Do What You Can …
“Congratulations!” people say. “You’ll love the traveling!”
International travel has not only been our dream for the past years, it has been a lifelong passion. We’ve lived and worked on four continents and dreamed of adding many more places to our travelogue. Antarctica. Australia. Maybe even the Galapagos! Wouldn’t that be something! We planned on seeing a lot more of our marvelous planet!
But now when people ask (and they always do) I don’t know what to say. Traveling to distant places is out of my ability. Four or five hours driving in the car is my limit. It’s all my brain can handle. Max.
A simple, “We’re not traveling” brings a host of questions. “Well, why forever not?”
If I answer that I can’t travel, there are more questions. “Why not?”
If I mentioned that I’m recovering from brain injury, the usual response is a load of advice.
Dramamine on the plane stops dizziness. Take a sleeping pill.
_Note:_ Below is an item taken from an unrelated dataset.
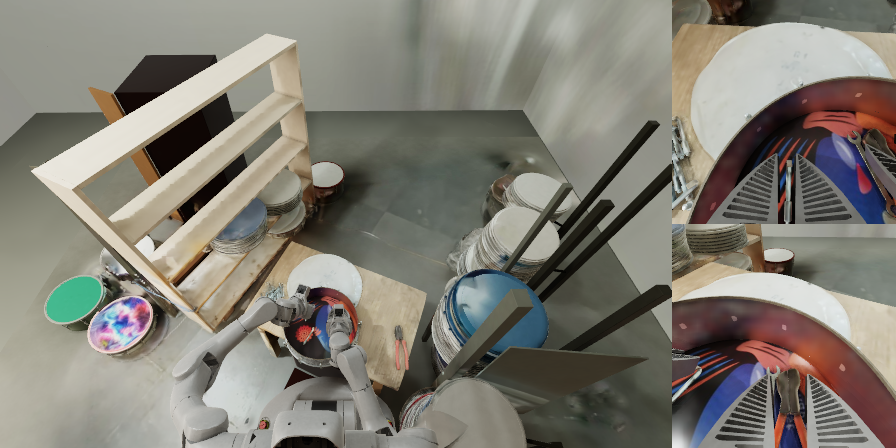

I used to ... Have you tried ... Why don’t you ...
Friends don’t want to accept the fact that travel is not in the cards for me right now. It deflates them. I become an object of pity or am looked at skeptically and not quite believed.
A few months ago, listening to a podcast, these words stuck out.
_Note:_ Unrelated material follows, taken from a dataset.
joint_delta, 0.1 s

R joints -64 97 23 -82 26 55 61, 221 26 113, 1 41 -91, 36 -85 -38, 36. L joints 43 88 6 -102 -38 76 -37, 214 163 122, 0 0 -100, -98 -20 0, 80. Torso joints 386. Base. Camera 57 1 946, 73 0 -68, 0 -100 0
Do what you can. With What you have. Where you are.
They were exactly the words I needed to hear. And we began to dream about taking a trip that I could do! Looking at the positives and not the negatives. Looking at the I Can instead of the I Can’t.
Looking at all the places within the circle, we pointed our fingers at Duluth, Minnesota (It didn’t hurt that we have family living there). And we decided to go. I knew Duluth was beautiful, but it exceeded all our expectations! Red maples and gorgeous yellow birch around every bend.
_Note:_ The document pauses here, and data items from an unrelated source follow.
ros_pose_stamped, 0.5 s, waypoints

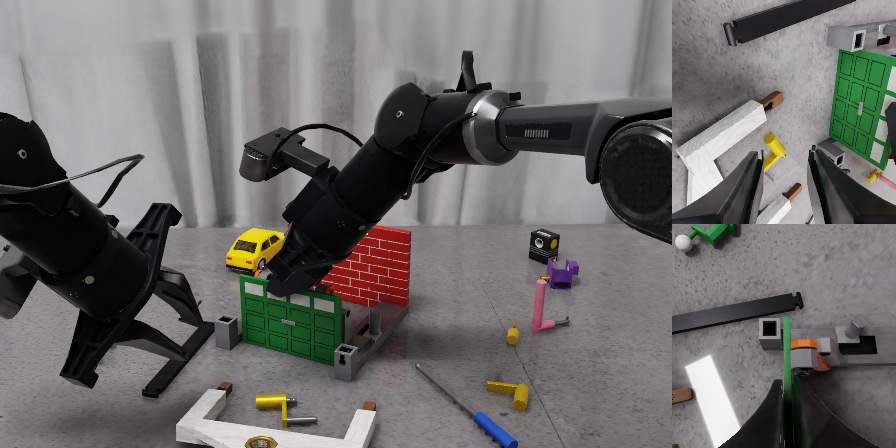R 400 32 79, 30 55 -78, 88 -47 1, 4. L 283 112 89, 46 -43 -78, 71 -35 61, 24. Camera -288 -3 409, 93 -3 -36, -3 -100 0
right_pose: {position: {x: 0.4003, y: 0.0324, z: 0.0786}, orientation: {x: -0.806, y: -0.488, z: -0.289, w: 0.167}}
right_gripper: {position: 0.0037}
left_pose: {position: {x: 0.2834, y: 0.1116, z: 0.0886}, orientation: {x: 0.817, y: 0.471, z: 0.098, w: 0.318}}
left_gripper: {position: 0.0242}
I spent the mornings writing and working on my next book, while my husband hiked or biked or ran. He came home, we lunched, I napped.
In the afternoons, we hiked through some of the most spectacular places! We also, maybe, locked ourselves out of our Airbnb with both our phones inside, but that is another story. I’ll just say it ended fine, and leave it go at that.
On our eight day in Duluth, we decided to go on a late afternoon hike. There was a trail nearby that was fairly flat and wide, but went through some beautiful woodlands. 2.4 miles. Do-able. We walked leisurely, and I used my two trekking poles since the ground was uneven and there were tree roots and muddy spots. Not really rocky, but not an easy path either.
Mostly, when I walk I have to watch the ground almost all the time. Otherwise I’m tripping or off balance. I’ve gotten use to hiking without seeing much of what I’m hiking through. Except the ground. Or the occasional vista, when we stop.
I could look ahead at the ground, and my brain memorized it or something. My brain sent all the right messages to my feet. My feet understood! I could take eight or ten steps without looking down. My feet knew where to place themselves. What to avoid. When the ground was going to go up or down.
I mean, it’s crazy how much work our brains do that we completely take for granted and don’t even notice!!
I walked steady and sure, like I used to. Well, almost. But all of a sudden, I could walk faster and with more confidence. I could look around. Just glance down. A glance was enough. Are you kidding me?
About that time, the sun started to set and we realized that we still had a mile to hike, no flashlight, and no water. Yup. Well-seasoned hikers. Since my brain was working like a charm, I could speed up and walk at a pretty good clip. I kept thinking that my brain would revert. It didn’t. It kept up with its newfound connections and we made it back to our car just before dark.
We had to go! I mean, we’d lived in Indonesia for three years and loved the food!
We shared lumpia (egg rolls) Sate Ayam; (skewered chicken with peanut sauce); Rendang (slow cooked beef in coconut milk and spices); and had a dessert of fried bananas with ice cream on top. It was heavenly. I felt like we’d been in Indonesia once more. What a treat!!
Who says you have to travel a long distance to experience the world?!
After nine lovely days, we drove back home.
When people ask me now, “Where are you going,” I smile and say, “We just returned from a ten day trip to Duluth!”
It makes them happy. And it makes me happy, too!
Thankful for words that are helping me navigate my life, as it is, right now.
Thankful to have traveled and spent time in such a stunning location.
Thankful for another hard-earned and long-awaited improvement in my brain.
Thankful to be alive.
Do what you can. With what you have. Where you are.
Thank you for reading and for joining me on this grand adventure.